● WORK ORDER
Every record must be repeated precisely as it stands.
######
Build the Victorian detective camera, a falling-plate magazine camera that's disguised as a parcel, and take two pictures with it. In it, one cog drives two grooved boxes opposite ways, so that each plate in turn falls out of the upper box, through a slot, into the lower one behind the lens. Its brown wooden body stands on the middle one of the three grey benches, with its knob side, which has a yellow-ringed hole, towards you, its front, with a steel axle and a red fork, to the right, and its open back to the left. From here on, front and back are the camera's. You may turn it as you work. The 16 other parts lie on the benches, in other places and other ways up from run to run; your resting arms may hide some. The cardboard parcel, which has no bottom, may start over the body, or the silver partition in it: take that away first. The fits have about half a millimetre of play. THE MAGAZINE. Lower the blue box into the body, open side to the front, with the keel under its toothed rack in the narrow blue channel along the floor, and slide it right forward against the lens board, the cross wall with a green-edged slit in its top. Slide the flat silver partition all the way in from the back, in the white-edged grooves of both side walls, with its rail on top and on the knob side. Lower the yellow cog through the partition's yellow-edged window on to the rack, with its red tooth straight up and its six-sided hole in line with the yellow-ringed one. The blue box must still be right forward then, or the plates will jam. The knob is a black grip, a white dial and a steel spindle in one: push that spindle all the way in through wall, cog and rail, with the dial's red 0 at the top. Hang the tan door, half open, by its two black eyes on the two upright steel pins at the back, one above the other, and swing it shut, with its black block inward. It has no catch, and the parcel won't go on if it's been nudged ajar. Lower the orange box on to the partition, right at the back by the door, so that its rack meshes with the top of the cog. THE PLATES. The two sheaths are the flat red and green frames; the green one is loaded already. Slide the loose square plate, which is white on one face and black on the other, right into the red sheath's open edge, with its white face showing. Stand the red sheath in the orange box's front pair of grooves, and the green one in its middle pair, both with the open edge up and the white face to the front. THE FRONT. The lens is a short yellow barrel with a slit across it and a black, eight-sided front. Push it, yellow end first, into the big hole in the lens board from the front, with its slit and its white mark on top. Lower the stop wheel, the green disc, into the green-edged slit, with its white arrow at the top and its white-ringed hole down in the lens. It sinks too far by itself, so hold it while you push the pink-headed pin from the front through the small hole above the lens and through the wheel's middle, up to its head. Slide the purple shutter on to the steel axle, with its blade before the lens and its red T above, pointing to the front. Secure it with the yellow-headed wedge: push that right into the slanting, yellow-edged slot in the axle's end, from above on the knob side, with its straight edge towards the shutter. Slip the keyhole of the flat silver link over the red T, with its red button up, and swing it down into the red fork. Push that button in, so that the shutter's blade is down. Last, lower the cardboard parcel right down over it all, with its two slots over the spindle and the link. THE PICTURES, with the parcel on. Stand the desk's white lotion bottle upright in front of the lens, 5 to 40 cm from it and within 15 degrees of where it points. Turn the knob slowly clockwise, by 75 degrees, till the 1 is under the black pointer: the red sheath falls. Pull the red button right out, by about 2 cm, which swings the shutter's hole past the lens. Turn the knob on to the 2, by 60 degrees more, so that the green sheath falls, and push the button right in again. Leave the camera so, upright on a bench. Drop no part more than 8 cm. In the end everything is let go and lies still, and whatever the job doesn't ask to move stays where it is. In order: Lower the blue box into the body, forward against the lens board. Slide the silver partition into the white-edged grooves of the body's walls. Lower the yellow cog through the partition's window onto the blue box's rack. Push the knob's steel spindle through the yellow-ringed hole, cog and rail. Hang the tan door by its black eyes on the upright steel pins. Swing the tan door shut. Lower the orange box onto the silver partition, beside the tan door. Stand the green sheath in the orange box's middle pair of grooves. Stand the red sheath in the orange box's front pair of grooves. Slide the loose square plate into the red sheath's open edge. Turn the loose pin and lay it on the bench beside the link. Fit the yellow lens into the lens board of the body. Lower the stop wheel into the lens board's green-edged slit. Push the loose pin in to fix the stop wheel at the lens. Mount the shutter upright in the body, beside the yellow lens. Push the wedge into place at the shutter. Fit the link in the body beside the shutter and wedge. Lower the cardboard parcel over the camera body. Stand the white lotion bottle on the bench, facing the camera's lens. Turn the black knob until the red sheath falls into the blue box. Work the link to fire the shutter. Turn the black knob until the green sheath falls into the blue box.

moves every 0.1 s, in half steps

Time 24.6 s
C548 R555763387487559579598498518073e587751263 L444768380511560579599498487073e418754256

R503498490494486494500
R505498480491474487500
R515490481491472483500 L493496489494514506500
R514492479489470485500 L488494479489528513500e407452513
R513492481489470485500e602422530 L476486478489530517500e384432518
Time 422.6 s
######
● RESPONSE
Build the Victorian detective camera, a falling-plate magazine camera that's disguised as a parcel, and take two pictures with it. In it, one cog drives two grooved boxes opposite ways, so that each plate in turn falls out of the upper box, through a slot, into the lower one behind the lens. Its brown wooden body stands on the middle one of the three grey benches, with its knob side, which has a yellow-ringed hole, towards you, its front, with a steel axle and a red fork, to the right, and its open back to the left. From here on, front and back are the camera's. You may turn it as you work. The 16 other parts lie on the benches, in other places and other ways up from run to run; your resting arms may hide some. The cardboard parcel, which has no bottom, may start over the body, or the silver partition in it: take that away first. The fits have about half a millimetre of play. THE MAGAZINE. Lower the blue box into the body, open side to the front, with the keel under its toothed rack in the narrow blue channel along the floor, and slide it right forward against the lens board, the cross wall with a green-edged slit in its top. Slide the flat silver partition all the way in from the back, in the white-edged grooves of both side walls, with its rail on top and on the knob side. Lower the yellow cog through the partition's yellow-edged window on to the rack, with its red tooth straight up and its six-sided hole in line with the yellow-ringed one. The blue box must still be right forward then, or the plates will jam. The knob is a black grip, a white dial and a steel spindle in one: push that spindle all the way in through wall, cog and rail, with the dial's red 0 at the top. Hang the tan door, half open, by its two black eyes on the two upright steel pins at the back, one above the other, and swing it shut, with its black block inward. It has no catch, and the parcel won't go on if it's been nudged ajar. Lower the orange box on to the partition, right at the back by the door, so that its rack meshes with the top of the cog. THE PLATES. The two sheaths are the flat red and green frames; the green one is loaded already. Slide the loose square plate, which is white on one face and black on the other, right into the red sheath's open edge, with its white face showing. Stand the red sheath in the orange box's front pair of grooves, and the green one in its middle pair, both with the open edge up and the white face to the front. THE FRONT. The lens is a short yellow barrel with a slit across it and a black, eight-sided front. Push it, yellow end first, into the big hole in the lens board from the front, with its slit and its white mark on top. Lower the stop wheel, the green disc, into the green-edged slit, with its white arrow at the top and its white-ringed hole down in the lens. It sinks too far by itself, so hold it while you push the pink-headed pin from the front through the small hole above the lens and through the wheel's middle, up to its head. Slide the purple shutter on to the steel axle, with its blade before the lens and its red T above, pointing to the front. Secure it with the yellow-headed wedge: push that right into the slanting, yellow-edged slot in the axle's end, from above on the knob side, with its straight edge towards the shutter. Slip the keyhole of the flat silver link over the red T, with its red button up, and swing it down into the red fork. Push that button in, so that the shutter's blade is down. Last, lower the cardboard parcel right down over it all, with its two slots over the spindle and the link. THE PICTURES, with the parcel on. Stand the desk's white lotion bottle upright in front of the lens, 5 to 40 cm from it and within 15 degrees of where it points. Turn the knob slowly clockwise, by 75 degrees, till the 1 is under the black pointer: the red sheath falls. Pull the red button right out, by about 2 cm, which swings the shutter's hole past the lens. Turn the knob on to the 2, by 60 degrees more, so that the green sheath falls, and push the button right in again. Leave the camera so, upright on a bench. Drop no part more than 8 cm. In the end everything is let go and lies still, and whatever the job doesn't ask to move stays where it is. In order: Lower the blue box into the body, forward against the lens board. Slide the silver partition into the white-edged grooves of the body's walls. Lower the yellow cog through the partition's window onto the blue box's rack. Push the knob's steel spindle through the yellow-ringed hole, cog and rail. Hang the tan door by its black eyes on the upright steel pins. Swing the tan door shut. Lower the orange box onto the silver partition, beside the tan door. Stand the green sheath in the orange box's middle pair of grooves. Stand the red sheath in the orange box's front pair of grooves. Slide the loose square plate into the red sheath's open edge. Turn the loose pin and lay it on the bench beside the link. Fit the yellow lens into the lens board of the body. Lower the stop wheel into the lens board's green-edged slit. Push the loose pin in to fix the stop wheel at the lens. Mount the shutter upright in the body, beside the yellow lens. Push the wedge into place at the shutter. Fit the link in the body beside the shutter and wedge. Lower the cardboard parcel over the camera body. Stand the white lotion bottle on the bench, facing the camera's lens. Turn the black knob until the red sheath falls into the blue box. Work the link to fire the shutter. Turn the black knob until the green sheath falls into the blue box.

moves every 0.1 s, in half steps

Time 24.6 s
C548 R555763387487559579598498518073e587751263 L444768380511560579599498487073e418754256

R503498490494486494500
R505498480491474487500
R515490481491472483500 L493496489494514506500
R514492479489470485500 L488494479489528513500e407452513
R513492481489470485500e602422530 L476486478489530517500e384432518
Time 422.6 s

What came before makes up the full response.